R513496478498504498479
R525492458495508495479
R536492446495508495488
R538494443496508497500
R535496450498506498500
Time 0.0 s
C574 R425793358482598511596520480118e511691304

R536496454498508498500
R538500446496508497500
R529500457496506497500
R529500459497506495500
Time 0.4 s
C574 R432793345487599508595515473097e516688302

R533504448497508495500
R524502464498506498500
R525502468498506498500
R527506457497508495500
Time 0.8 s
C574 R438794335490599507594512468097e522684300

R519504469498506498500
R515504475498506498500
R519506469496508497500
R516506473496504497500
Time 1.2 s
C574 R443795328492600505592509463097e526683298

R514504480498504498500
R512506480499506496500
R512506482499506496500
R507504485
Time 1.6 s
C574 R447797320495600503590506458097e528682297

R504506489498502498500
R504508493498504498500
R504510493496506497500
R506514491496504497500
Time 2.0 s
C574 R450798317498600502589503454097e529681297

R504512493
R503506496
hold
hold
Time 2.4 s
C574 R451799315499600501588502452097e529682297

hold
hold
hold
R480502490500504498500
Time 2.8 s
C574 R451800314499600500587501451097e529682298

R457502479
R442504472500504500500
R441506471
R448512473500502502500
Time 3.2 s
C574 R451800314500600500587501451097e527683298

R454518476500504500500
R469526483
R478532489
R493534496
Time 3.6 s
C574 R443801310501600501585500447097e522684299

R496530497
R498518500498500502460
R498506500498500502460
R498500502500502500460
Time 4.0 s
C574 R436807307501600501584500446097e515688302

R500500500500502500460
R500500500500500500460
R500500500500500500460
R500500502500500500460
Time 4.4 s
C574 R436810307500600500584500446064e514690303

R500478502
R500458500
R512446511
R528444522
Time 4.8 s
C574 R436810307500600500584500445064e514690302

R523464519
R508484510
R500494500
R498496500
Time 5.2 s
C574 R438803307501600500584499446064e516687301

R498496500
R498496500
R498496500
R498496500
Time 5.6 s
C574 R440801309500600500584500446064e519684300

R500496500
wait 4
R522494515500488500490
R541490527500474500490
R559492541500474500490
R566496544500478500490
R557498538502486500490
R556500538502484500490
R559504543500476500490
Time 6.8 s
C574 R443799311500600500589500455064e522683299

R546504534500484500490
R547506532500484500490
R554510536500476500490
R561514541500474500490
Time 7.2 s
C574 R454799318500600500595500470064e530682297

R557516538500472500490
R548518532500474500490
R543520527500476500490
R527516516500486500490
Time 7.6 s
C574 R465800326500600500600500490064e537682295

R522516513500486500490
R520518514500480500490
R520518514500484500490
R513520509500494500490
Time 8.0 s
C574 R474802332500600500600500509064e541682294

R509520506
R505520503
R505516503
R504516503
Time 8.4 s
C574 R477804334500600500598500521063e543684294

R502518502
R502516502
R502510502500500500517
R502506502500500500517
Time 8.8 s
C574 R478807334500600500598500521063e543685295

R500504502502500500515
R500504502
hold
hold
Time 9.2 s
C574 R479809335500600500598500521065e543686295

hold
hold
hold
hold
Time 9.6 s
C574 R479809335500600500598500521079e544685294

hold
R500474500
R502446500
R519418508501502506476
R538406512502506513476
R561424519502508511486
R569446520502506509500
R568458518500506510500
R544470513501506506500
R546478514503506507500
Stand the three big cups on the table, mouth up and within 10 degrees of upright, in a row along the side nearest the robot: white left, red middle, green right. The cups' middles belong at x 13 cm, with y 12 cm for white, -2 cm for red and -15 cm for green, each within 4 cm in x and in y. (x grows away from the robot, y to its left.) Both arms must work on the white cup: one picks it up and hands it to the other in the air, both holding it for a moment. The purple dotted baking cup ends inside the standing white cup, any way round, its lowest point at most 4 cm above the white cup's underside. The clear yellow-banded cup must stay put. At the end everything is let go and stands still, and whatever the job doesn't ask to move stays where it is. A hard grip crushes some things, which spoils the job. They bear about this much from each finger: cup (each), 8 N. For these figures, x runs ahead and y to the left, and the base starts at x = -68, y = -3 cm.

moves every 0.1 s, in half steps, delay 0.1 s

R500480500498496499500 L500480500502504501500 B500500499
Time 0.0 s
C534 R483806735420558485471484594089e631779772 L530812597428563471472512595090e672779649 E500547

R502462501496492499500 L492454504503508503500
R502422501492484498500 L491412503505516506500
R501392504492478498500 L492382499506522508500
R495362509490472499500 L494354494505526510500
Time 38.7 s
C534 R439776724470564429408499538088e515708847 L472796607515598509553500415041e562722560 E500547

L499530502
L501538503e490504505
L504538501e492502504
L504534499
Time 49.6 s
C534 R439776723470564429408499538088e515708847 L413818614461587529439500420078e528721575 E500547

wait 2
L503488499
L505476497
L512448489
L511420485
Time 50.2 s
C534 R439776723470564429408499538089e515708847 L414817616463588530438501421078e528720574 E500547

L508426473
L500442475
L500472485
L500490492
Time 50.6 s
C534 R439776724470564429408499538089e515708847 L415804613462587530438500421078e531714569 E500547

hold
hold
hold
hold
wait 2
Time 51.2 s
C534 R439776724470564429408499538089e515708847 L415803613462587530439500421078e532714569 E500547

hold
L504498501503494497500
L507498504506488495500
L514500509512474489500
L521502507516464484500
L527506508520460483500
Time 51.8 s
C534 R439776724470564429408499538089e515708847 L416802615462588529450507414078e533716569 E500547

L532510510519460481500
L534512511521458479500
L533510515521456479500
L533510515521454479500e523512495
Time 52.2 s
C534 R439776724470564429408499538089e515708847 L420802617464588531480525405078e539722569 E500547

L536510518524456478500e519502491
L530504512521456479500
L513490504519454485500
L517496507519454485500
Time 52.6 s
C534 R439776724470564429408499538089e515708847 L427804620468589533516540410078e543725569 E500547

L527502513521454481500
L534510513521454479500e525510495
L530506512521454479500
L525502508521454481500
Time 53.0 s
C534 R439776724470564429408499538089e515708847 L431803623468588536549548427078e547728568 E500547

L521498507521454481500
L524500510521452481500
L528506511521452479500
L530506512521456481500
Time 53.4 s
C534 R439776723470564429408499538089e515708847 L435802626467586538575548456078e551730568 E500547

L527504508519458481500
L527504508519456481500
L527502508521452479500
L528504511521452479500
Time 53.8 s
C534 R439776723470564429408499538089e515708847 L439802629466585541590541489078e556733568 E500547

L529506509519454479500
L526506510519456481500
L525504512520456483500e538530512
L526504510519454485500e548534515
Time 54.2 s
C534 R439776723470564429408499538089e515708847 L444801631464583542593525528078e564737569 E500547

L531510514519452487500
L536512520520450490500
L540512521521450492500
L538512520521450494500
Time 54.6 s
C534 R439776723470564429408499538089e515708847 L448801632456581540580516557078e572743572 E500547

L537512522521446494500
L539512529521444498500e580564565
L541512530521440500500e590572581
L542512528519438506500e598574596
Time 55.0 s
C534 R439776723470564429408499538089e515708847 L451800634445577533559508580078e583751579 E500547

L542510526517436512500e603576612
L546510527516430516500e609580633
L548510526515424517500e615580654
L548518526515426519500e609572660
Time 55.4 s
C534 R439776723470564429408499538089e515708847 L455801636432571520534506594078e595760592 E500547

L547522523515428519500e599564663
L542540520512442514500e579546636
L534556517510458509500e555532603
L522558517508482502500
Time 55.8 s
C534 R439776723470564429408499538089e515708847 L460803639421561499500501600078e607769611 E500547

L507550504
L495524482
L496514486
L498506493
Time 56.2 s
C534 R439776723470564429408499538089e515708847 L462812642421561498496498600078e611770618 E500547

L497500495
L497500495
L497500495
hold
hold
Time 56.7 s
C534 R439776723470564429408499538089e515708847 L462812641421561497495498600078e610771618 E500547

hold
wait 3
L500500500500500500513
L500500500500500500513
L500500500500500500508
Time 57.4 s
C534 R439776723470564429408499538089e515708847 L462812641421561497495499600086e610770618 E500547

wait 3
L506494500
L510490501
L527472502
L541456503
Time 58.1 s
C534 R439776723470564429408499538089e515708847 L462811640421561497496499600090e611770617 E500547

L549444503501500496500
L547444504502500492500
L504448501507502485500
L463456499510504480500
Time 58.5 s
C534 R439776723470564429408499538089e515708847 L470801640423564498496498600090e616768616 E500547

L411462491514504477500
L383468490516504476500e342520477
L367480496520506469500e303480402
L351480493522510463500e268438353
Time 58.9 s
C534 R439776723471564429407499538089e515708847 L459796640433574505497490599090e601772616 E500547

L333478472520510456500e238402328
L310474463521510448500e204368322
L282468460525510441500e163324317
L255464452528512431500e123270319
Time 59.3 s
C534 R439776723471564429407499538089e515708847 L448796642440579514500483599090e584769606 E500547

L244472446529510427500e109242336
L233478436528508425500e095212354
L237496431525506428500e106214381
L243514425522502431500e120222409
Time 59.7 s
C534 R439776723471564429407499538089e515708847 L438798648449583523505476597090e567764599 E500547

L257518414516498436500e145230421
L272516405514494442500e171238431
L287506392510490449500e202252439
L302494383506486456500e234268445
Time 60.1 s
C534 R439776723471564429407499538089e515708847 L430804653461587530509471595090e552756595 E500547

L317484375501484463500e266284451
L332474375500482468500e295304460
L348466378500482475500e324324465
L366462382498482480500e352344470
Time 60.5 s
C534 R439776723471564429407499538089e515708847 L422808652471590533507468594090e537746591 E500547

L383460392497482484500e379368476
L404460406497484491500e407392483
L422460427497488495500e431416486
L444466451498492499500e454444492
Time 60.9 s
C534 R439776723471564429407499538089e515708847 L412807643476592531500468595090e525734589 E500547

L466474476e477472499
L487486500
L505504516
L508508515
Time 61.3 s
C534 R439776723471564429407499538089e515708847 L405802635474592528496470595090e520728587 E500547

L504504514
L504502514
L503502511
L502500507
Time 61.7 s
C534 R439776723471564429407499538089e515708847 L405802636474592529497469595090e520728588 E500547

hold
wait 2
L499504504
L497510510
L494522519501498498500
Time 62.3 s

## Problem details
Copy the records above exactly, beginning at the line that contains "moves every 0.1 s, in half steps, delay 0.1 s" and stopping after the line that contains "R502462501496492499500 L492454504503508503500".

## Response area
moves every 0.1 s, in half steps, delay 0.1 s

R500480500498496499500 L500480500502504501500 B500500499
Time 0.0 s
C534 R483806735420558485471484594089e631779772 L530812597428563471472512595090e672779649 E500547

R502462501496492499500 L492454504503508503500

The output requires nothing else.